David Martin | posted 1/01/1999



Every Western intellectual knows, or used to know, what to think about the Latin American base communities. But as soon as the peak of their influence in the seventies in confronting the "national security state" was over, a cloud of unknowing settled over them. Though clearly important as a channel for democratization, once that was partially achieved other popular movements emerged. Base community influence on these was slight, and members who had taken prudent shelter under religious aegis departed for more congenial venues. Naturally, where the Church still provided the principal means of protest, for example, in rural Brazil, base communities retained their role, as Madeleine Adriance's Promised Land (1995) convincingly demonstrates.

One problem has always been rhetorical inflation. Liberation theologians writing for a Western public found it anxious to believe in the miracle of a Roman Catholic conversion to the Left. As a result, when one harbinger of deflation, the Canadian William Hewitt, produced quite modest empirical findings, he did so almost sotto voce, as if not quite wanting to be heard. In his Base Christian Communities and Social Change in Brazil (1991), Hewitt reported on research into base communities undertaken from 1984 to 1988 in the progressive diocese of Sao Paulo. He showed that they had indeed encouraged a sense of empowerment, for women as well as for men, and had many achievements to their credit, at least in local politics with respect to issues such as education and sewerage. But he also stressed how many kinds of community there were along a spectrum from the devotional to the political and noted their dependence on pastoral agents and sympathetic bishops. Clearly they were vulnerable as the alliance of progressives and moderates weakened and the Church was no longer engaged with a clearly defined political antagonist. Moreover, the women who made up the majority of the 4 million or so members did not always find their special interests welcome. This is not at all to say that Popular Voices in Latin American Catholicism (the title of Daniel Levine's important 1992 study) were not being raised and heard. They were, but expectations needed adjustment.

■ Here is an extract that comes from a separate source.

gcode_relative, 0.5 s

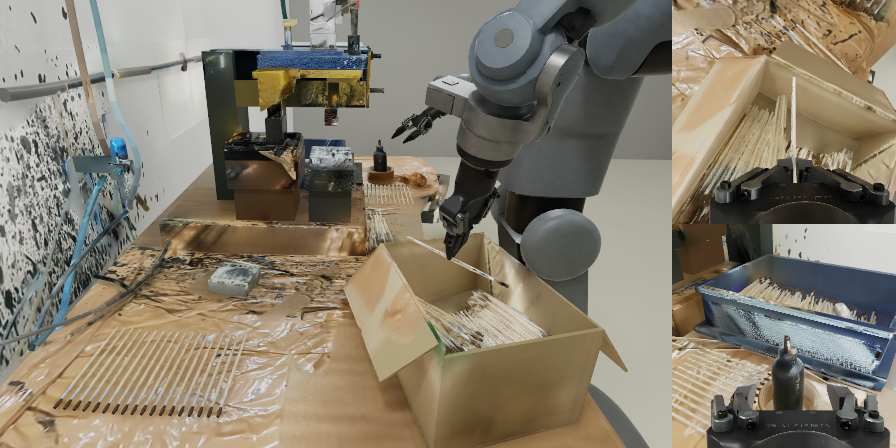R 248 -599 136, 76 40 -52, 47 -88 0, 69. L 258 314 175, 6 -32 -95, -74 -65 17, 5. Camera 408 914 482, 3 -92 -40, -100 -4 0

The impact of John Burdick's study Looking for God in Brazil (1993) was maybe more direct. Burdick analyzed small groups in a working-class community in a neighborhood of Rio, comparing the relative impact of base communities, spiritists, and Pentecostals. Though he was clearly sympathetic to the base communities, his comparisons were in many ways favorable to the Pentecostals. Whether one looked at the barely literate, the impoverished, women in difficulty, or colored people experiencing discrimination, Pentecostals could be more effective. Just because base communities were continuous with Brazilian culture, they worked with more established sectors of the poor and found it less easy to create a space for transformation through conversion and group discipline. By contrast, Pentecostals built on a dualism between the household of faith and the corrupt world and so were better able to tame machismo and to secure the integrity of the family, as well as to internalize conscientious self-discipline with respect to work, domestic violence, drugs, and drink. The problems of women were more effectively dealt with by pastors than by a celibate priesthood, and the guilts of both women and men could be discharged and remitted elsewhere. These were radical changes. David Lehmann in his Struggle for the Spirit (1996) characterized it as a new indifference to whether or not the Brazilian intelligentsia pronounced their way of life "authentic" popular culture.